Coerente com a política macroeconômica que vem sendo posta em prática pelo Governo Federal, e que, equivocadamente, identifica o custeio da administração pública como o principal problema da economia brasileira, a presidenta Dilma Rousseff anunciou, no último dia 11, a instalação da Câmara de Políticas de Gestão, Desempenho e Competitividade.
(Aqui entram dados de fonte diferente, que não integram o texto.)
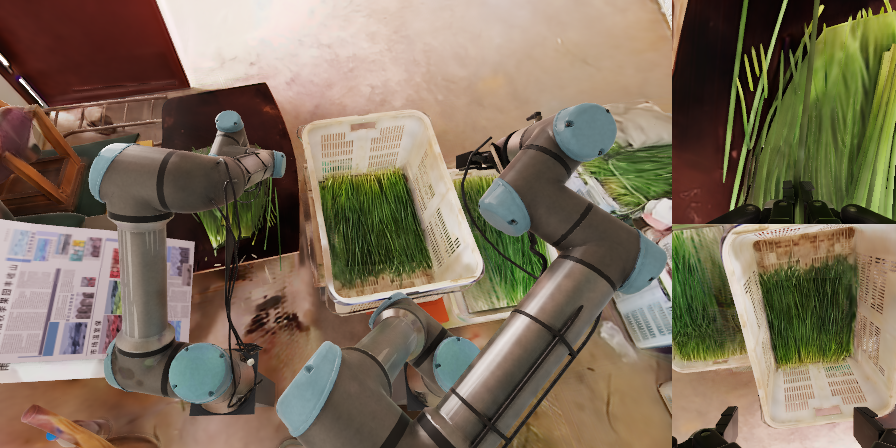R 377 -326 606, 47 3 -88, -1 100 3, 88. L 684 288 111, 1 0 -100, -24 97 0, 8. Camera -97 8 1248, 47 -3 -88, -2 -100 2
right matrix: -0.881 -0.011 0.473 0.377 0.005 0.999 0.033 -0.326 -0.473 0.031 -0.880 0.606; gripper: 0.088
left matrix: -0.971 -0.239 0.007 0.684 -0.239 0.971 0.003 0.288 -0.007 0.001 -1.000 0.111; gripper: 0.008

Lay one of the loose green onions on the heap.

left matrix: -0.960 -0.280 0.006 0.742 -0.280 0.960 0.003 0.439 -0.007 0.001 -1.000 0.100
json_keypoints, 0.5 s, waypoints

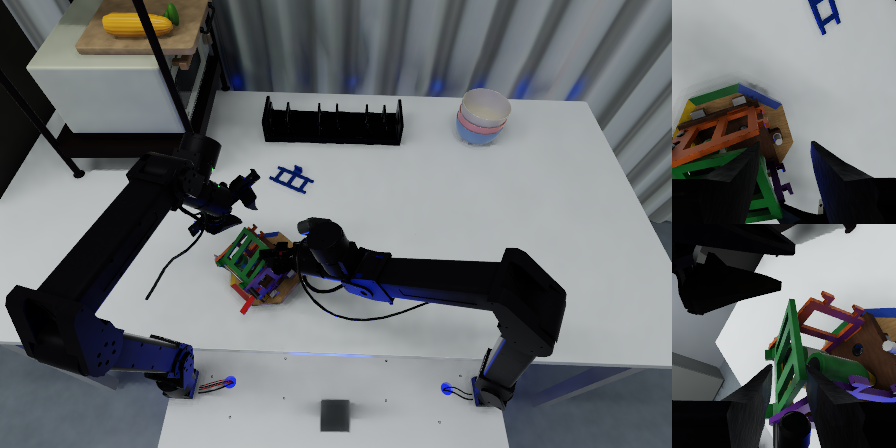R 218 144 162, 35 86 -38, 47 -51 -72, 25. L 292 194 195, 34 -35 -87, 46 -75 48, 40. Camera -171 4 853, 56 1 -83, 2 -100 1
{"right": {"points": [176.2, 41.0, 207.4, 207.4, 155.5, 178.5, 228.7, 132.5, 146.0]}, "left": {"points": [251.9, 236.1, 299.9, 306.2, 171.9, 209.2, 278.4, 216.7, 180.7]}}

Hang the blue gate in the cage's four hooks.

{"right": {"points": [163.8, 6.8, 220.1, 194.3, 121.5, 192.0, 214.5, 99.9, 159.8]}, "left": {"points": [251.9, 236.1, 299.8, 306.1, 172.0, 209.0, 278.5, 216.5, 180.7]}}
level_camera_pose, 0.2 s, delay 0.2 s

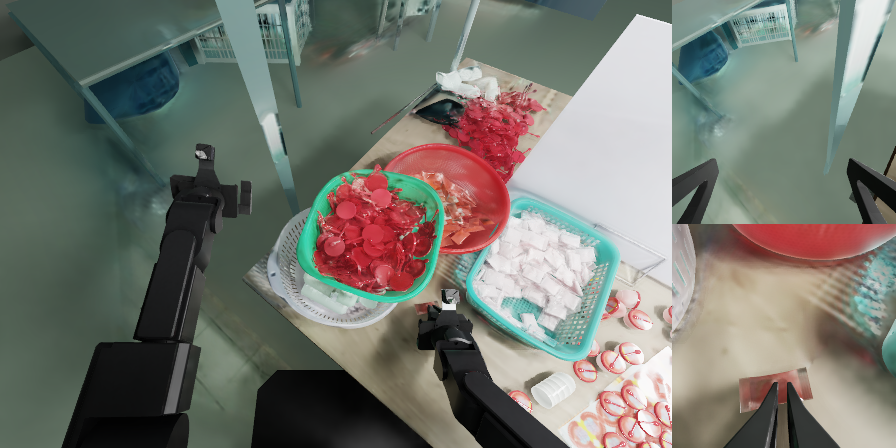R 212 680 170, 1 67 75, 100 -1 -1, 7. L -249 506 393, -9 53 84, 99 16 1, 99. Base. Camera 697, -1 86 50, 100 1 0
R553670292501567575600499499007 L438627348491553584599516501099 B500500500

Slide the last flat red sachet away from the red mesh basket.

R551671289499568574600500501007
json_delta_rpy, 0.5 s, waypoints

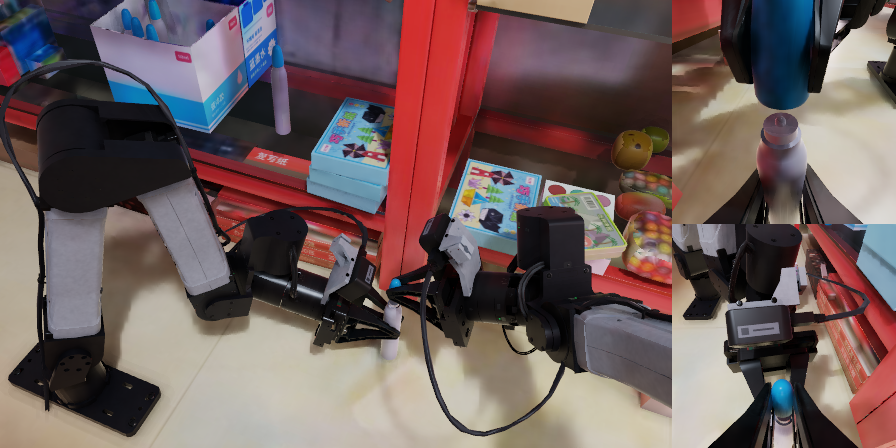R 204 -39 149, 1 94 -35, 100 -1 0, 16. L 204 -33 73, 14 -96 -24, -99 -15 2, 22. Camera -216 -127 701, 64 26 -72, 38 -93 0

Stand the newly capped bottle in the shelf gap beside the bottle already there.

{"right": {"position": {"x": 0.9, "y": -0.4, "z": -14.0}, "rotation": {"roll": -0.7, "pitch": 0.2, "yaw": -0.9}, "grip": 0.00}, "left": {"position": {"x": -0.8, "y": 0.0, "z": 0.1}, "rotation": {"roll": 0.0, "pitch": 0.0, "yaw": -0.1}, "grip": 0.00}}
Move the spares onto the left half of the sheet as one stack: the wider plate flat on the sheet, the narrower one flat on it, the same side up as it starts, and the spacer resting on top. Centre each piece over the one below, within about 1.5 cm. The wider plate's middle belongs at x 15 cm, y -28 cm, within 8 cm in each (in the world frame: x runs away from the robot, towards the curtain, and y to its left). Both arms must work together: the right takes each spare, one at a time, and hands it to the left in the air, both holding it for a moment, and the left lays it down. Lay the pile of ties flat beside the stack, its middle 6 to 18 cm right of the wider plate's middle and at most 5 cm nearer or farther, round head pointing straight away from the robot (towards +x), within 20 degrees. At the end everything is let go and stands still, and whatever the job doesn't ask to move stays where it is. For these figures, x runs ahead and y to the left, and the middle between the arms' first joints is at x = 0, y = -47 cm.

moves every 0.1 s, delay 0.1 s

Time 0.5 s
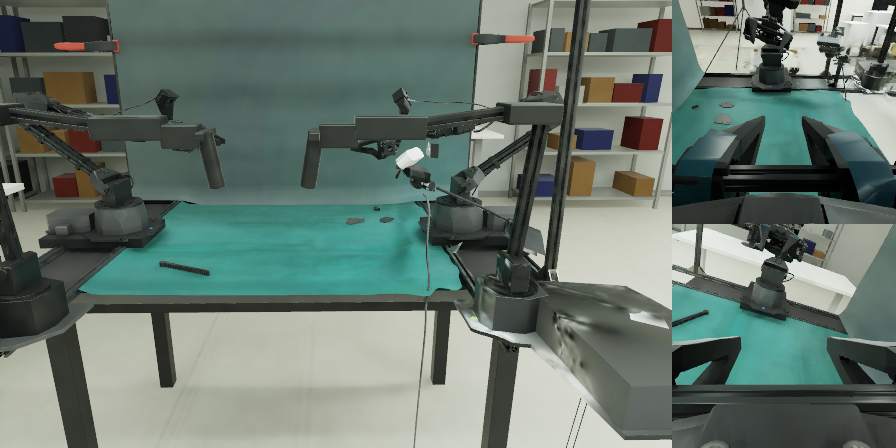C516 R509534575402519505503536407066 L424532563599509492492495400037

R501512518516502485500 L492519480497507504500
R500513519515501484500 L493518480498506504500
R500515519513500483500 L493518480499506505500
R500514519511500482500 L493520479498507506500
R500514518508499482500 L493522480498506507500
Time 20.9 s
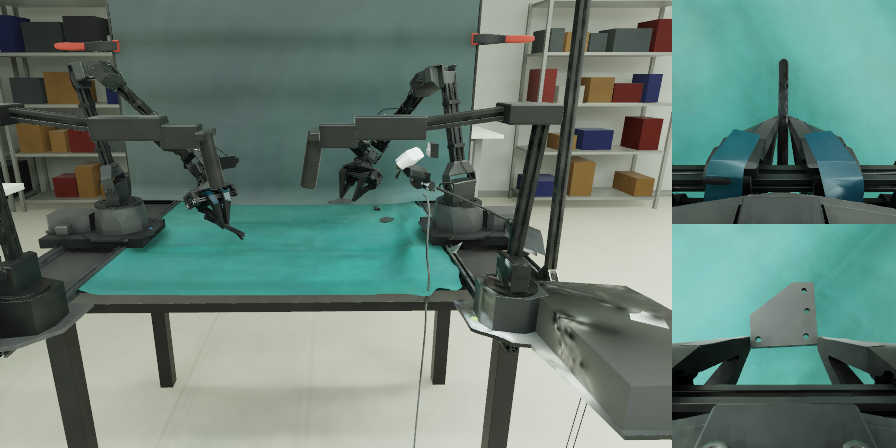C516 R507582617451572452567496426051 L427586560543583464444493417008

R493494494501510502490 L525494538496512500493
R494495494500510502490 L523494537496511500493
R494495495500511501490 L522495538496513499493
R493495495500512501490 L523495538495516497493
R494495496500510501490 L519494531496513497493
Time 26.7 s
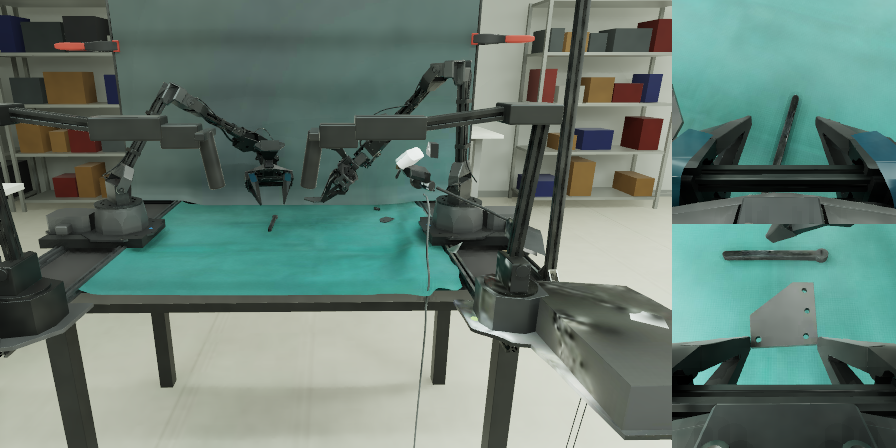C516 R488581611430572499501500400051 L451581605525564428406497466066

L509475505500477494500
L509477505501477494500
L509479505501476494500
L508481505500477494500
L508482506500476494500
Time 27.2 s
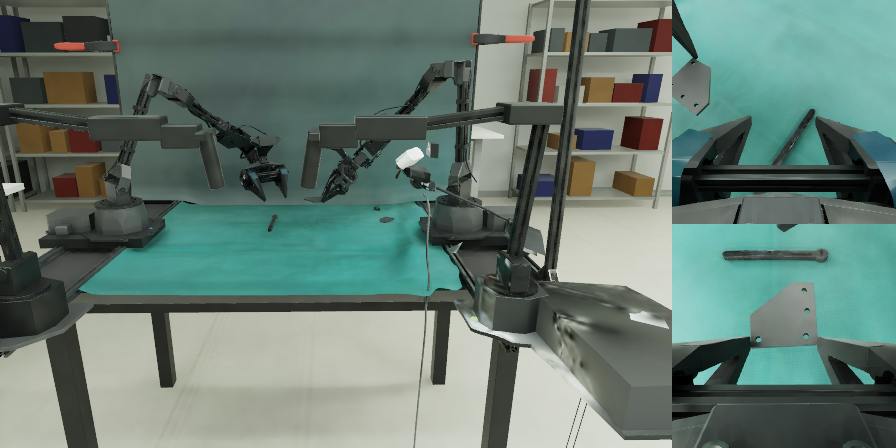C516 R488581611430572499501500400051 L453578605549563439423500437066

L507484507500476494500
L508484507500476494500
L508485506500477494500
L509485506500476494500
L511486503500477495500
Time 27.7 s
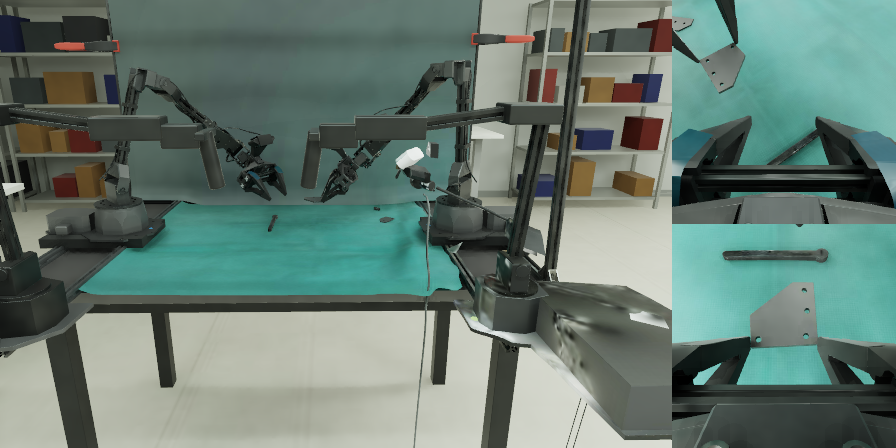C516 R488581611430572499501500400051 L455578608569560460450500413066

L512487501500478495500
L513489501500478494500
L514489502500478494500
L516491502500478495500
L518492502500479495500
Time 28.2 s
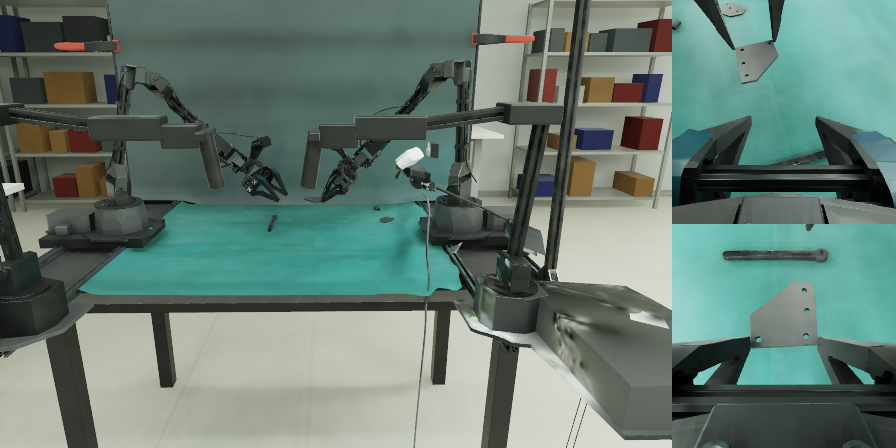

Segundo a ministra do Planejamento, Miriam Belchior, a Câmara terá, entre outras atribuições, a missão de assessorar a presidenta “na melhoria da gestão pública, a fim de reduzir custos, aumentar a produtividade e a competitividade, e otimizar sistemas de compras”. Pela ótica do governo, portanto, nada a estranhar com relação à composição da Câmara que é formada, exclusivamente, por ministros e empresários.

A ministra Miriam defendeu o trabalho da Câmara, afirmando que  “para garantir competitividade ao país, precisaremos adotar novas tecnologias de gestão, de informação, incorporar indicadores de resultados e continuar valorizando de forma responsável os servidores públicos”.

Composição – A Câmara será formada pelos empresários Jorge Gerdau, Abílio Diniz, Antônio Maciel Neto e – pasmem! – pelo ex-presidente da Petrobrás, Henri Reichstul. Para os mais jovens é bom lembrar que Reichstul presidiu a Petrobrás entre 1999 e 2001, e que, nesse período, como gestor, tentou modificar o nome da Petrobrás para Petrobrax; entregou parte dos ativos da companhia ao capital privado; retalhou a empresa em 40 unidades de negócio; além de ter em seu currículo o sucateamento e perda de equipamentos (afundamento da P-36); inúmeros acidentes de trabalho, com dezenas de mortes e expressivos impactos ambientais.

Será esse o modelo de gestão que a presidenta pretende implantar?

Além dos empresários, participam do grupo os ministros titulares da Fazenda; Planejamento; Desenvolvimento, Indústria e Comércio Exterior; e, claro: Antonio Palocci, da Casa Civil.